I am developing my first ever site that needs multilingual support so I've been researching how to get PHP/MySQL/Apache & browser to cooperate. So far so good.
I've even got it so that it works against all checks I throw at it (from db, to db, php file encoding, apache adddefaultcharset, pdo connection string, php mb string functions, ini settings for different php versions, etc etc etc).
I had to add accept-charset="utf-8"
to POST forms, though. Though all browsers I tested did in fact match the charset of the page supplied, they also provide a tool for a user to manually select the character set. While this is terrible for someone like me just learning i18n using utf8, I'm happy to report that every browser I've tried has respected my accept-charset request.

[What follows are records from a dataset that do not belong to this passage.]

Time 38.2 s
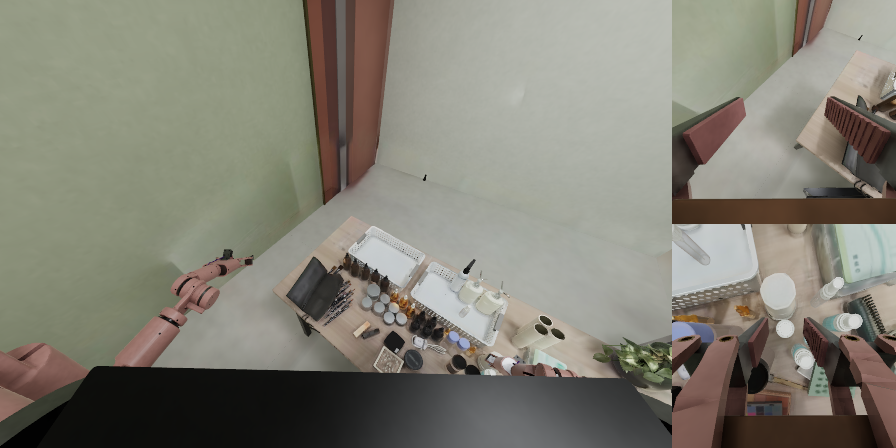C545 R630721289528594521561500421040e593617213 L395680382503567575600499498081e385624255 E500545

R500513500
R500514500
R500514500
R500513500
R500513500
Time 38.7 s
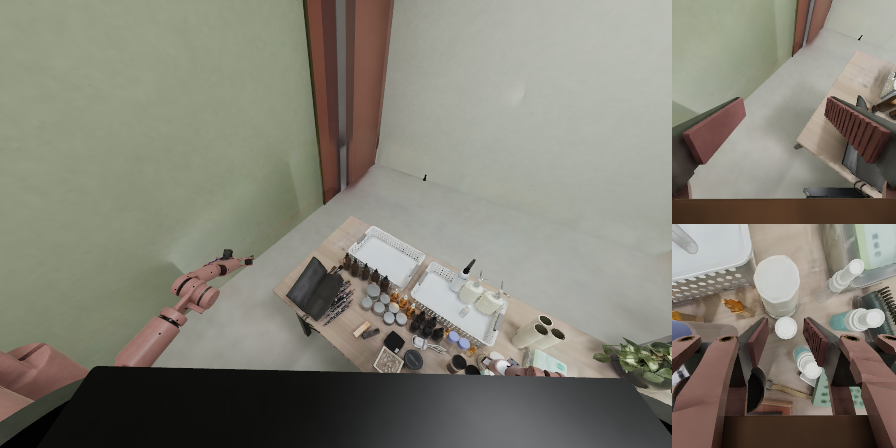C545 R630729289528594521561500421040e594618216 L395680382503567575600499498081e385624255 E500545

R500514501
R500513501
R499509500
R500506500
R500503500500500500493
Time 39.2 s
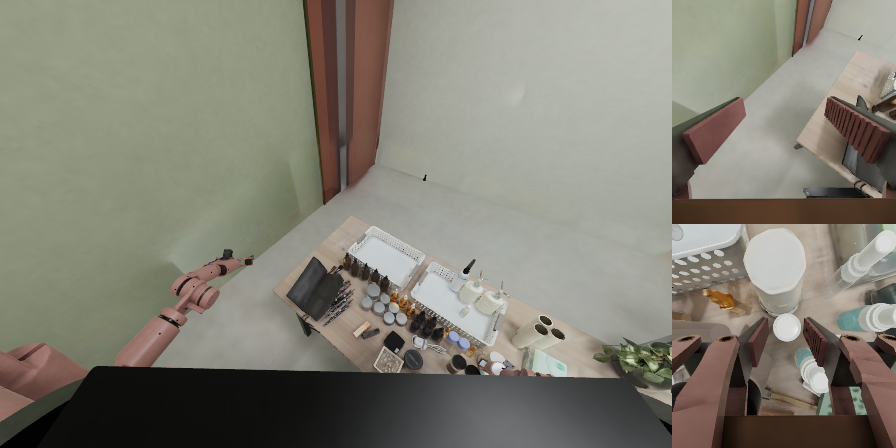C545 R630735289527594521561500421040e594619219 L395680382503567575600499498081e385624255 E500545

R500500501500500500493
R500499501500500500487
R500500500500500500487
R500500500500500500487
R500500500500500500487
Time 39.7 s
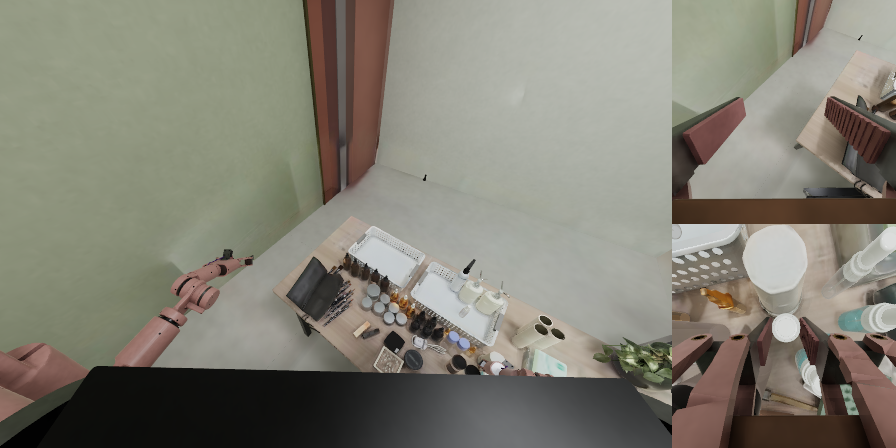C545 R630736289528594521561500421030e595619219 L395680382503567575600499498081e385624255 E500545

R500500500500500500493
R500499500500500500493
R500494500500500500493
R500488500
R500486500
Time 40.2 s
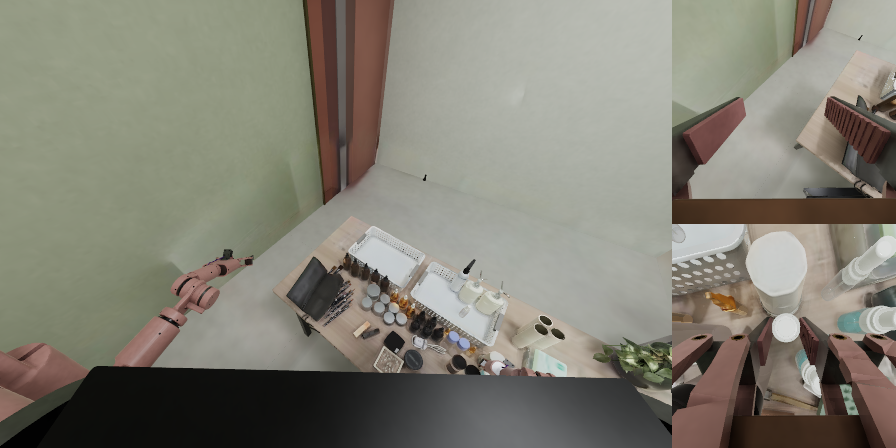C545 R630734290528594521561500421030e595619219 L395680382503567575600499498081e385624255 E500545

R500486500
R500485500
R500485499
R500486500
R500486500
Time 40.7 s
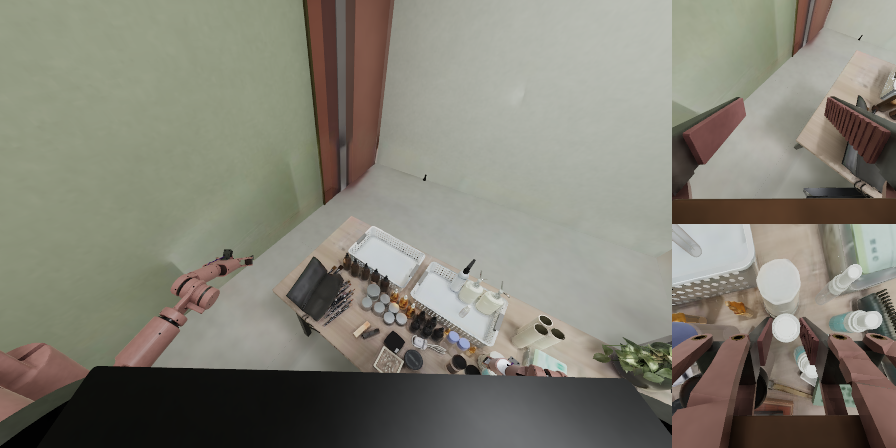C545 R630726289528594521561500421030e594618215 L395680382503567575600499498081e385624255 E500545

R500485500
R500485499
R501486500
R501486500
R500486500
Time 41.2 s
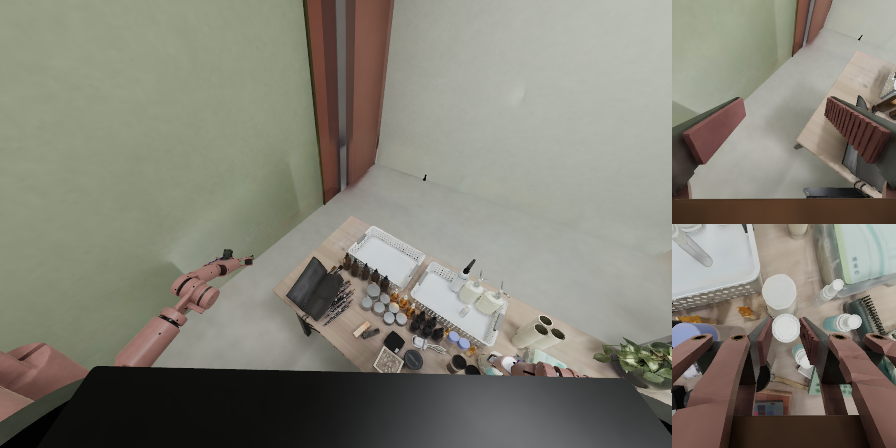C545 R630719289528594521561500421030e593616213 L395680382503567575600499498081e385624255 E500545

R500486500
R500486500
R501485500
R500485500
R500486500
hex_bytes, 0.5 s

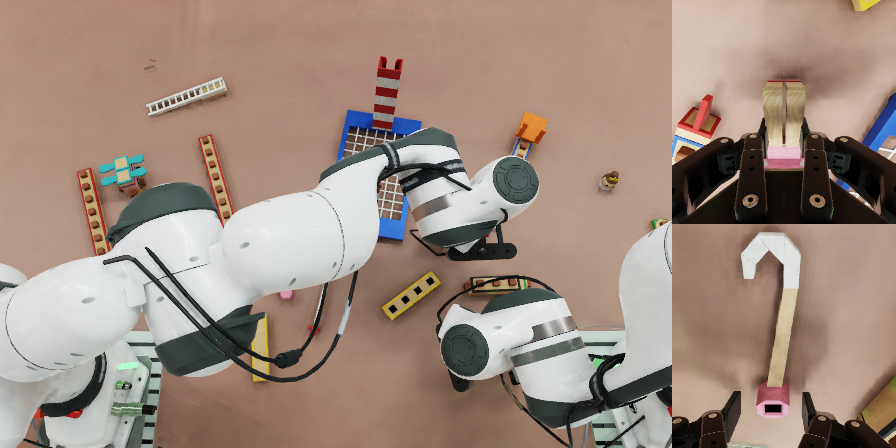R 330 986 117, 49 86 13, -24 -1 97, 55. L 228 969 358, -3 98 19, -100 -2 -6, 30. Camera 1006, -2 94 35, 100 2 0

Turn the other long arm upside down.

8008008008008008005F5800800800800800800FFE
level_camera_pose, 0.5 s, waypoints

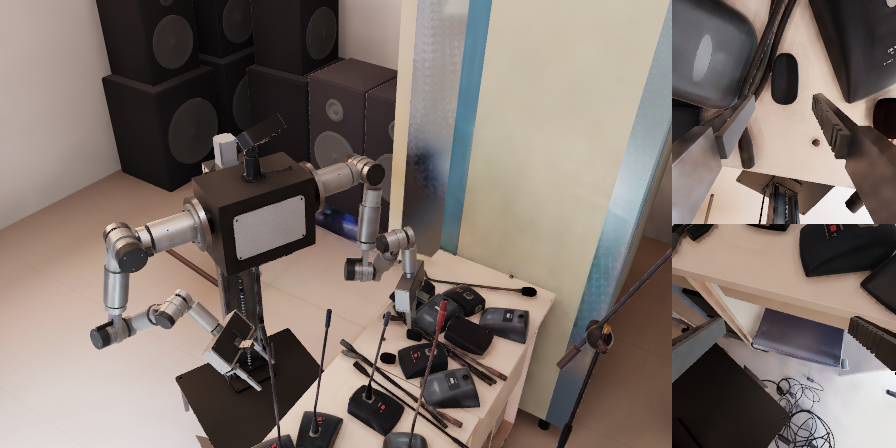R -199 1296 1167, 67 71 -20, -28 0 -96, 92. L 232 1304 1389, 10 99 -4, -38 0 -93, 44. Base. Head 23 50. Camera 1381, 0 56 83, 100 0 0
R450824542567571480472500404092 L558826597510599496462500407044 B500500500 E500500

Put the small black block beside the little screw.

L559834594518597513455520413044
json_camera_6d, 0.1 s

However, this made me think.. what if a particular browser DIDN'T? Then there's GET vars and cookie vars. What if another encoding got through somehow (better safe than sorry?)?
So, I have a question. :)
Would there be any reason to advise against a function like the following pseudo-code, for just in case purposes, and injecting it at the top of a global include?
//mb_detect_encoding detects the utf-8 with everything I try to throw at it, so it seems reliable //in pseudo-code, a recursive calling function like so... foreach (get, post, cookie AS superglobal) { foreach (superglobal AS key => value) { //if array, call self recursively, otherwise parse value if (mb_detect_encoding(value) != 'utf-8') { unset(superglobal[key]); } } }
This way, as a last resort, if some other encoding made it through somehow, this function would take the data out.
I don't see the harm as this function won't see much action resulting from the check. I could also attempt to utf8_encode()
before throwing it away in the event that something did make it through. Thoughts? Can any bad come from this? Am I being TOO paranoid?
I just want to be careful because I read character encoding attacks are possible.
EDIT: I guess I could array_map()
or array_walk_recursive()
or something else. The implementation doesn't matter; the idea is important.